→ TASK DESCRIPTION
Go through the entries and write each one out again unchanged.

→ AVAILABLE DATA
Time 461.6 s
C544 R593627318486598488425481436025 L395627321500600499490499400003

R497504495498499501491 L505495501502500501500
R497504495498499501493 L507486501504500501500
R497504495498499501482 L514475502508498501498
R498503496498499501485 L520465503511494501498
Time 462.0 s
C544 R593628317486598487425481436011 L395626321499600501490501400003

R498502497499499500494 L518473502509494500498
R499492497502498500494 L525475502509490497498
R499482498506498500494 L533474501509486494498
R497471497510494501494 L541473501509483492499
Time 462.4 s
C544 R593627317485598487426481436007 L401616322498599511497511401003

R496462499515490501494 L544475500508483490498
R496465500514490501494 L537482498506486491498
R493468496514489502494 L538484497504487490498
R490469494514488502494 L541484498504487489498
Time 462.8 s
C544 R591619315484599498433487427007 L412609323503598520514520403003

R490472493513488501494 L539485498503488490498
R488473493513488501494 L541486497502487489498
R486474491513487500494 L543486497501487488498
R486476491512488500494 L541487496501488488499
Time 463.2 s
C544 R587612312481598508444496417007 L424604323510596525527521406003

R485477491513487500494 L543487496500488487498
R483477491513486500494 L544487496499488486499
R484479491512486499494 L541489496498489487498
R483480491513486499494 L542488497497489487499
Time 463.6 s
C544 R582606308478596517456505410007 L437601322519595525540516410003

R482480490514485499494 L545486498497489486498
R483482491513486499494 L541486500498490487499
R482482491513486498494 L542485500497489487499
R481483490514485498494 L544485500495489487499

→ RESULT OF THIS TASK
Time 461.6 s
C544 R593627318486598488425481436025 L395627321500600499490499400003

R497504495498499501491 L505495501502500501500
R497504495498499501493 L507486501504500501500
R497504495498499501482 L514475502508498501498
R498503496498499501485 L520465503511494501498
Time 462.0 s
C544 R593628317486598487425481436011 L395626321499600501490501400003

R498502497499499500494 L518473502509494500498
R499492497502498500494 L525475502509490497498
R499482498506498500494 L533474501509486494498
R497471497510494501494 L541473501509483492499
Time 462.4 s
C544 R593627317485598487426481436007 L401616322498599511497511401003

R496462499515490501494 L544475500508483490498
R496465500514490501494 L537482498506486491498
R493468496514489502494 L538484497504487490498
R490469494514488502494 L541484498504487489498
Time 462.8 s
C544 R591619315484599498433487427007 L412609323503598520514520403003

R490472493513488501494 L539485498503488490498
R488473493513488501494 L541486497502487489498
R486474491513487500494 L543486497501487488498
R486476491512488500494 L541487496501488488499
Time 463.2 s
C544 R587612312481598508444496417007 L424604323510596525527521406003

R485477491513487500494 L543487496500488487498
R483477491513486500494 L544487496499488486499
R484479491512486499494 L541489496498489487498
R483480491513486499494 L542488497497489487499
Time 463.6 s
C544 R582606308478596517456505410007 L437601322519595525540516410003

R482480490514485499494 L545486498497489486498
R483482491513486499494 L541486500498490487499
R482482491513486498494 L542485500497489487499
R481483490514485498494 L544485500495489487499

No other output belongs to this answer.